Should one assume, then, that any American who does not cleave to the sovereigns’ extreme position is subject to “government control?” Based on the revelations of former NSA analyst Edward Snowden, there can be no doubt that the United States government does indeed operate outside of its jurisdiction — geographically, ideologically, and ethically. In light of irrefutable evidence of the government’s disregard for Constitutional and international law, what are the implications for those who speak out against such crimes?
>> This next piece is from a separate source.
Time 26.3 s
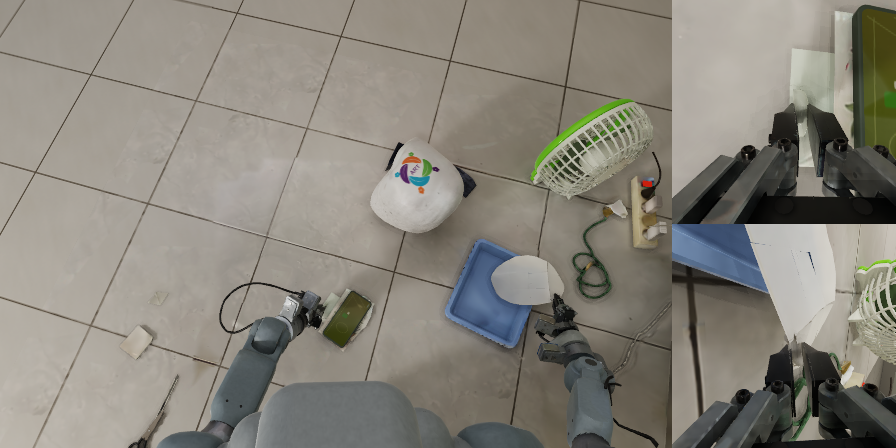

As the American people face the prospect of entering another protracted war against an invisible enemy overseas, public sentiment toward the government and its policies has never been more hostile. The routine abuses of power perpetrated by law enforcement, the flagrant political corruption in Washington, and the gradual erosion of Americans’ civil liberties at the hands of an increasingly secretive government are matters of grave concern to the entire nation, not just radical conspiracy theorists on the fringes of the mainstream. Though comparatively few Americans are willing to take up arms in the name of personal freedoms, when many of the values of a fringe group labeled a serious domestic terrorism threat begin to resonate with regular, everyday people, it should serve as a warning.
“The first phase, unfortunately, ended in extreme violence,” McNab says. “My concern, of course, is that the second phase will as well. When you have politicians like [Louisiana Governor] Bobby Jindal saying that an armed revolution is inevitable, it adds to it. I really worry that we’re headed for something violent.”